In our ceiling testing facility, flat roofs or lightweight ceilings can be installed according to DIN EN ISO 10140 (wooden ceilings). These include flat roofs, industrial roofs, wooden beam ceilings, solid wood ceilings and wood-concrete composite ceilings. The airborne and impact sound insulation of the ceilings, installation noise from bathtubs and shower trays, as well as the reduction of impact sound from screeds, hollow and raised floors, suspended sub-ceilings and much more can be measured effortlessly in the testing facility. The ceilings or roofs are installed on a circumferential bracket. The dimensions of the test object are approx. 4.78 x 3.78 m (L x B).

When raindrops fall on horizontal building elements such as roofs, skylights or window sills, they sometimes generate unwanted noise. This effect can cause noise pollution for building users or neighbors both outside and inside the building. Therefore, our scientists use our rain noise testing facility to measure the sound intensity level Li,A (sound power per 1 m² of roof area) that is generated when reproducible “standard rain” falls on sloping roof surfaces. These measurements are particularly relevant for roof constructions made of materials such as foil cushions, metal or sheet metal, as well as standing seam roofs and profiled roofs (ETFE).

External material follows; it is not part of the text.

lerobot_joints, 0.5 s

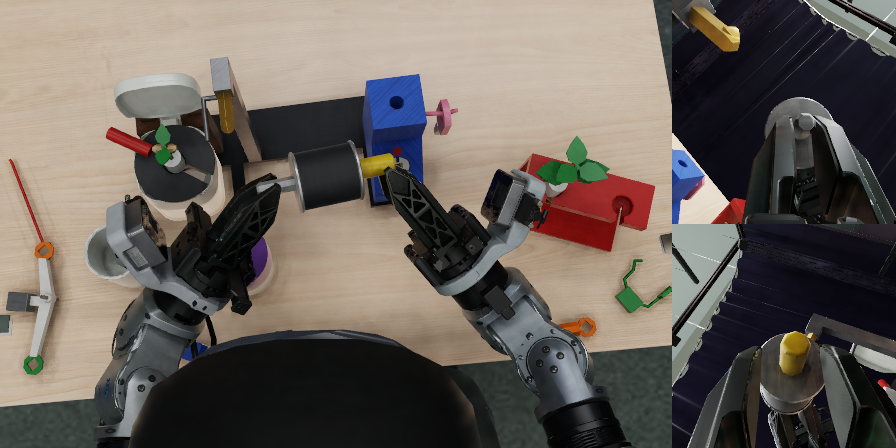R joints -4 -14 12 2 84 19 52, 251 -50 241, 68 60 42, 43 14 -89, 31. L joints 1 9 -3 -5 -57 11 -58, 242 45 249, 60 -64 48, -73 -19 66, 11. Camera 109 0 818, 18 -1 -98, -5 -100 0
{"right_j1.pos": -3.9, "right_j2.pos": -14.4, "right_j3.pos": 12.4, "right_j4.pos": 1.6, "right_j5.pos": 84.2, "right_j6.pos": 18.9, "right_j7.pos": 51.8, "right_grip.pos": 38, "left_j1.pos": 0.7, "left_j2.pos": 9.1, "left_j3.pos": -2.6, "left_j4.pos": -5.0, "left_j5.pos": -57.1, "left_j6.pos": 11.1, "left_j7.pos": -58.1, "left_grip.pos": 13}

Our suspended ceiling test facility (P5) enables the determination of the longitudinal sound insulation of suspended ceilings in accordance with the standard DIN EN ISO 10848-2:2018. With flexible configuration options, such as a ceiling that is infinitely height-adjustable, we offer optimum adaptation to individual testing requirements - without the need for structural modifications. A highly sound-insulating partition wall between the source and receiving rooms guarantees precise and reproducible measurement results. This technical setup provides ideal conditions for measuring closed suspended ceilings, grid ceilings and systems with integrated ceiling elements.